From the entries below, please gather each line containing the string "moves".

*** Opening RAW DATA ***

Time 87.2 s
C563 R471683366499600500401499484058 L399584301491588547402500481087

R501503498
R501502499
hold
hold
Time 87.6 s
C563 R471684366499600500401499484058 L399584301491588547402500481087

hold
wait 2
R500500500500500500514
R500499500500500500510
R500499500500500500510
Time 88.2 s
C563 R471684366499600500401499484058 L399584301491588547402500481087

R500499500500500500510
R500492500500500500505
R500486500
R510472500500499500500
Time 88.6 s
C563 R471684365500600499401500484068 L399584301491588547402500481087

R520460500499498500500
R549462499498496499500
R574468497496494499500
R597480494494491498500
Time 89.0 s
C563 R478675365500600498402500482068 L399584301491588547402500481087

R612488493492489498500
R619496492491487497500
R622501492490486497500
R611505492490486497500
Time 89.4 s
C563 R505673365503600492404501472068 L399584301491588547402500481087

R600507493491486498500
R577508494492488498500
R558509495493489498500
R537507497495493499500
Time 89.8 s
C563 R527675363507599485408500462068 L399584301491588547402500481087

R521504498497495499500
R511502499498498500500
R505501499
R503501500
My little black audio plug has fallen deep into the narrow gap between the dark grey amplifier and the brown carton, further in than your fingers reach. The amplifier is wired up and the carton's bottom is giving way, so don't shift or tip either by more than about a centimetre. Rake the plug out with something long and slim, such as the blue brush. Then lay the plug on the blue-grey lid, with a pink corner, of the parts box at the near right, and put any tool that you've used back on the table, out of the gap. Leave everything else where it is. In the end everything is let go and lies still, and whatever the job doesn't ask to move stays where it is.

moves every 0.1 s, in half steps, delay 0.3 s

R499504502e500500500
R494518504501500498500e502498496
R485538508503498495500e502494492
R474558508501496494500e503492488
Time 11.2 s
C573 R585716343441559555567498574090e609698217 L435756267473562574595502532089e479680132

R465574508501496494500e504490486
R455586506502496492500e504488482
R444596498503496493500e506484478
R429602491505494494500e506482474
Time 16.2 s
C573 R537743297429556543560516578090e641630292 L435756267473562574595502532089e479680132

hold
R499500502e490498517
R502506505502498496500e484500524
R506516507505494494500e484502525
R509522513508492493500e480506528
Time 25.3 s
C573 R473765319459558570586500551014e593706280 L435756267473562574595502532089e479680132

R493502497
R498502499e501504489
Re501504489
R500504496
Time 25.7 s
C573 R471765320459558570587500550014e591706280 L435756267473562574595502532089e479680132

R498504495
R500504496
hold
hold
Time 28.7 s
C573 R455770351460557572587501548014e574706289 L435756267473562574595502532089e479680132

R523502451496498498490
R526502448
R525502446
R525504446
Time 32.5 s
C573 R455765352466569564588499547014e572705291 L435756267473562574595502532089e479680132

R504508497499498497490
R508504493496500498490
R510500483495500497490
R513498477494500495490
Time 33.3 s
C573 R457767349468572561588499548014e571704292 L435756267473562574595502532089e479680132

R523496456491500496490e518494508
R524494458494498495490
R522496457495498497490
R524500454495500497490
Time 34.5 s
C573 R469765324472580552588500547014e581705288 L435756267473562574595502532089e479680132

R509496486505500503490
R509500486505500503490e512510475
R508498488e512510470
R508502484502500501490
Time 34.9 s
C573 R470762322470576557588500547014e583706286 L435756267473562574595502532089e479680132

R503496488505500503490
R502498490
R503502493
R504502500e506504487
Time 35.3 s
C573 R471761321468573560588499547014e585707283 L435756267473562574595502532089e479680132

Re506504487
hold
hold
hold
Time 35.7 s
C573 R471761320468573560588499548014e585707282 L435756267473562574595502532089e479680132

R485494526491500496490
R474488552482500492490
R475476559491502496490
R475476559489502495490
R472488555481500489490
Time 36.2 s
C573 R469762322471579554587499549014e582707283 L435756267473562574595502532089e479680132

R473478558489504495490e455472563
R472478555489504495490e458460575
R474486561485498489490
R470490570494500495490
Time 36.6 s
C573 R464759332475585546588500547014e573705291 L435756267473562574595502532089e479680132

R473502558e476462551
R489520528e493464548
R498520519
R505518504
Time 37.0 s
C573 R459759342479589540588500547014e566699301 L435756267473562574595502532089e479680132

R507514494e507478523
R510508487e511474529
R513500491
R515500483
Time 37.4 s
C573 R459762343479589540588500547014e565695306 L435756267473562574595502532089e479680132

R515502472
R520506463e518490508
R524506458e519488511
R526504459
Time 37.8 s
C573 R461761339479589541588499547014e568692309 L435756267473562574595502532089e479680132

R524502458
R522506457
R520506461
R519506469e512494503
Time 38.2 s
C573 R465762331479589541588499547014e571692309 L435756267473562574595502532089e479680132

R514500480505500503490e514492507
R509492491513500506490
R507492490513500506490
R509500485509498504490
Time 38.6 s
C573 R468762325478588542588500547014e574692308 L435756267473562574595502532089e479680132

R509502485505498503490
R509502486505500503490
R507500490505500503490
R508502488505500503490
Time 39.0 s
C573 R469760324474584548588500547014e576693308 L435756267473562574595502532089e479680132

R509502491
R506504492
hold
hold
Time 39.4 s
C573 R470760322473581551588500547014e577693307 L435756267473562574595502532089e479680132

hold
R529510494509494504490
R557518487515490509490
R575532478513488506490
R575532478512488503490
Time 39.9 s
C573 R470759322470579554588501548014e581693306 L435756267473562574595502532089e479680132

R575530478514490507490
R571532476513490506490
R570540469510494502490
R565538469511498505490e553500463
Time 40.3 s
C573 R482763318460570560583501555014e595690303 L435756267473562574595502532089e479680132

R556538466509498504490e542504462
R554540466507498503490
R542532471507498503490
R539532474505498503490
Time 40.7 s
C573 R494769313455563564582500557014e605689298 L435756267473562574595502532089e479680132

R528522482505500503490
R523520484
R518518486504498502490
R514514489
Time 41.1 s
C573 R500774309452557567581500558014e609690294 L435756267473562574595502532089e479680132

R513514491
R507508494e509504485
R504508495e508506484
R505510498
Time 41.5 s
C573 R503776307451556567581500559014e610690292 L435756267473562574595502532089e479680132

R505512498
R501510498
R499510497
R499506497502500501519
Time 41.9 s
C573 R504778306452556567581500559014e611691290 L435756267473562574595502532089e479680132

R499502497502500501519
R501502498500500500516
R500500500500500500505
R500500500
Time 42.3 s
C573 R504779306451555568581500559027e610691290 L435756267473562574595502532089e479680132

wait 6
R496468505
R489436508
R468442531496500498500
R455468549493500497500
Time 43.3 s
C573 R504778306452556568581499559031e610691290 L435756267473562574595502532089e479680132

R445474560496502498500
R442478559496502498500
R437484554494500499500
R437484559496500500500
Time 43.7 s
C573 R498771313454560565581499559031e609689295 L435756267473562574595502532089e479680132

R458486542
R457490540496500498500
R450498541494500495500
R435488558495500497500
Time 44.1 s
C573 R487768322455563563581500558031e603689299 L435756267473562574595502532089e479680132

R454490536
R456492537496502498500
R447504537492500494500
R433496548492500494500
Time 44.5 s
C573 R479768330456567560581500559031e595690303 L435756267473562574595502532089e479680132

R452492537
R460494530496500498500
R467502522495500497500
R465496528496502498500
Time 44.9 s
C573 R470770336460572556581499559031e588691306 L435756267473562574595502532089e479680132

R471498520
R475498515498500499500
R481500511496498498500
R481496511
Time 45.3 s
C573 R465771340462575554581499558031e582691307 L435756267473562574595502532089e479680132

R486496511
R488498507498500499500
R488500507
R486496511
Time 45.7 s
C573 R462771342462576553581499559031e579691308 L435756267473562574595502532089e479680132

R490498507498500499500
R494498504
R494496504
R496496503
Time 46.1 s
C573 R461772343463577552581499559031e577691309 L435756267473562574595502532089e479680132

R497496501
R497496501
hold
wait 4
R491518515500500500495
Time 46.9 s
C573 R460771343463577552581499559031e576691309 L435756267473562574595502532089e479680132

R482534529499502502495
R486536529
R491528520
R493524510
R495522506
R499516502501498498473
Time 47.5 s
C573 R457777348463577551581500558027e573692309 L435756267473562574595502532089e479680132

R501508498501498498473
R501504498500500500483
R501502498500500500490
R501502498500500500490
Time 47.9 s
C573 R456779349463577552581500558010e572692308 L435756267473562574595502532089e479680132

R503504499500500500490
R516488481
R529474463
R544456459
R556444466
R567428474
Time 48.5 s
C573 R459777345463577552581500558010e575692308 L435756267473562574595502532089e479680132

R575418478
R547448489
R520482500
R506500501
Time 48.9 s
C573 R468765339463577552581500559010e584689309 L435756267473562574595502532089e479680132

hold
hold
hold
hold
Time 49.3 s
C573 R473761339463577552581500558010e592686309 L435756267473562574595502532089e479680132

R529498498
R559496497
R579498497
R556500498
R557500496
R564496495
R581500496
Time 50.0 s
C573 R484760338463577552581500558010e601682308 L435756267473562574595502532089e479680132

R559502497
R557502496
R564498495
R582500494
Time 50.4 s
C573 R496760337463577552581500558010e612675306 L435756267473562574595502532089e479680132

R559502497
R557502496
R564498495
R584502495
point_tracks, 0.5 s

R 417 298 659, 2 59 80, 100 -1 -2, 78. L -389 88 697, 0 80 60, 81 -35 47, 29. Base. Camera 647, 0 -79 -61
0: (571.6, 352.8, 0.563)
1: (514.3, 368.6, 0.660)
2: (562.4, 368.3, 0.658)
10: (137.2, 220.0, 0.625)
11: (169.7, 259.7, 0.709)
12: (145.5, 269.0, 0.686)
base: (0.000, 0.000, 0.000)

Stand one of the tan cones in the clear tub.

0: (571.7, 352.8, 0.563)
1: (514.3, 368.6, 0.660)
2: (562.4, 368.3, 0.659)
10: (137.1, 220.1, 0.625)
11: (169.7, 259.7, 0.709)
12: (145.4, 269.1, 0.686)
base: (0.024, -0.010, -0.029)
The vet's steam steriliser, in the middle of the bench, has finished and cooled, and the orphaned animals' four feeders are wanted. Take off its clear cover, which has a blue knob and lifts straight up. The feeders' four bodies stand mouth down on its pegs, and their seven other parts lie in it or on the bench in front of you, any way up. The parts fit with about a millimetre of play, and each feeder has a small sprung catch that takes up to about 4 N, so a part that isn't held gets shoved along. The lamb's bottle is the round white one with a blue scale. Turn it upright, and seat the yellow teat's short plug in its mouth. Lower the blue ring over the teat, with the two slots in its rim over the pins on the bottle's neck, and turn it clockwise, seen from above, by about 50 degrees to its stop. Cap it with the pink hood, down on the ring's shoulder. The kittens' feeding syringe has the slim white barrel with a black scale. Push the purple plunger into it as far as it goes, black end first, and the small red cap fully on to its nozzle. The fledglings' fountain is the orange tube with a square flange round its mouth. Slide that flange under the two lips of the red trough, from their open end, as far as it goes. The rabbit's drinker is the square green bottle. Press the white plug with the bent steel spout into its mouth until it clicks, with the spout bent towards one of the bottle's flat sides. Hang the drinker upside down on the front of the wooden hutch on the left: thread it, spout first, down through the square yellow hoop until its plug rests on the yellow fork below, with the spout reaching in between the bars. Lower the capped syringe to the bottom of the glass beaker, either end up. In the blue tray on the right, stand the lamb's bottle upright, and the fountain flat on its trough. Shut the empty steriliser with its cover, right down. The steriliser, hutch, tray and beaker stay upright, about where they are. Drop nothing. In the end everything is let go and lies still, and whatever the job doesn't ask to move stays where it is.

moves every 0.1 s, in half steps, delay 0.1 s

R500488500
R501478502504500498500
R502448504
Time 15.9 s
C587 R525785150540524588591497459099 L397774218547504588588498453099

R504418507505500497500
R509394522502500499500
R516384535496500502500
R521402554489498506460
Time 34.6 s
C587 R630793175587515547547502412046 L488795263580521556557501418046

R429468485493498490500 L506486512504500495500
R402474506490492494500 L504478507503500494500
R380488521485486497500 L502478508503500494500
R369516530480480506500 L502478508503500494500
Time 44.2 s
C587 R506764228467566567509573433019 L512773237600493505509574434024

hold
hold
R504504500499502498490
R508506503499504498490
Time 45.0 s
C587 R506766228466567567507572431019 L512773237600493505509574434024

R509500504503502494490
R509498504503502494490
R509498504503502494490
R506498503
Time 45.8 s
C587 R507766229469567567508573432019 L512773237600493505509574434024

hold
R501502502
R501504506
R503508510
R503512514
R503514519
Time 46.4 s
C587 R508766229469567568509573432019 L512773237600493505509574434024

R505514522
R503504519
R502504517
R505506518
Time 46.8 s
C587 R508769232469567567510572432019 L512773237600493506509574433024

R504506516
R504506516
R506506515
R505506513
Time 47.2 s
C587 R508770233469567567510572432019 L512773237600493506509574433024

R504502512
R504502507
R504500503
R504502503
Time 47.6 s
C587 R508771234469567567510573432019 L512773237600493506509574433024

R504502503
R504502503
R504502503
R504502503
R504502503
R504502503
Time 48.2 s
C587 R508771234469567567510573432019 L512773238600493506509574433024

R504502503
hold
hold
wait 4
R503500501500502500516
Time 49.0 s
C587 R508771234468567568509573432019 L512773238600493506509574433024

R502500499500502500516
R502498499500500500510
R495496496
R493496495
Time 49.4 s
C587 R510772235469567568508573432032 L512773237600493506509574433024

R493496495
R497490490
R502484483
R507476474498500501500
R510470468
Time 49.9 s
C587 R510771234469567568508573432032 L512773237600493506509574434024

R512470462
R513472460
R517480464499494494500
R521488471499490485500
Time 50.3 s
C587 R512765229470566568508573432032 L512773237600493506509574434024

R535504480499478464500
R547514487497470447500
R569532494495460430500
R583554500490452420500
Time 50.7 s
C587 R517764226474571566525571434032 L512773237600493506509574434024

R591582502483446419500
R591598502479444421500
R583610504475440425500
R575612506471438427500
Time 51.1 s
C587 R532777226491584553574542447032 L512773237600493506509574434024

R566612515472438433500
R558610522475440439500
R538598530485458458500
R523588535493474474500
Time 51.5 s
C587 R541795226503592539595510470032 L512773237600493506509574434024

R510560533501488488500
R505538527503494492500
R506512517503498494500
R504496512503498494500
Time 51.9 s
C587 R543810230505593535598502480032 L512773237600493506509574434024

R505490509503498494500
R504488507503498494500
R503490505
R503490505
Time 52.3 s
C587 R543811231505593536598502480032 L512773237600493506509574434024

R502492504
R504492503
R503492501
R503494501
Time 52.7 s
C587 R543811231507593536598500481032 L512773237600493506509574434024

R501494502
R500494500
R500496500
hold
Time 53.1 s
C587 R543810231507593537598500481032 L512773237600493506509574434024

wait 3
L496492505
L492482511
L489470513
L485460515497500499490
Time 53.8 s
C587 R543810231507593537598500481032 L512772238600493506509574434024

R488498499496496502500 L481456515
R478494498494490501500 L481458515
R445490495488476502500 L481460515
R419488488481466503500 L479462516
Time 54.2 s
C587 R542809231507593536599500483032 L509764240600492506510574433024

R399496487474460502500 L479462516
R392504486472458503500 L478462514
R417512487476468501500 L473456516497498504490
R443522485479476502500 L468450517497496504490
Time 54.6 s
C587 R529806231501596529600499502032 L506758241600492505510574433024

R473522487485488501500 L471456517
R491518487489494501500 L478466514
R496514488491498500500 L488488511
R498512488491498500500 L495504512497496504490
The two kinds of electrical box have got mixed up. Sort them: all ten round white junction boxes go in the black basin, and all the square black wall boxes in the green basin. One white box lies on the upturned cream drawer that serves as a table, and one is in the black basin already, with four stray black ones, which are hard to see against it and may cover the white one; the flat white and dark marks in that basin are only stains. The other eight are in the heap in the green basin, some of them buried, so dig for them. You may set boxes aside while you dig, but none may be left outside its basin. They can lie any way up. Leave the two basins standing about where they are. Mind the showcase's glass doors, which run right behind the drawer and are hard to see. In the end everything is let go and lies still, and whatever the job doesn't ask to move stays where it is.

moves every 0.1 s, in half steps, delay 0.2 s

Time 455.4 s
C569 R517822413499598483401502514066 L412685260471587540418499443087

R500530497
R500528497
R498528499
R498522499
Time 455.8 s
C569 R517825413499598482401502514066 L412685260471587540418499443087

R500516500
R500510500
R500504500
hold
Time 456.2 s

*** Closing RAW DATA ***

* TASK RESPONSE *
moves every 0.1 s, in half steps, delay 0.3 s
moves every 0.1 s, in half steps, delay 0.1 s
moves every 0.1 s, in half steps, delay 0.2 s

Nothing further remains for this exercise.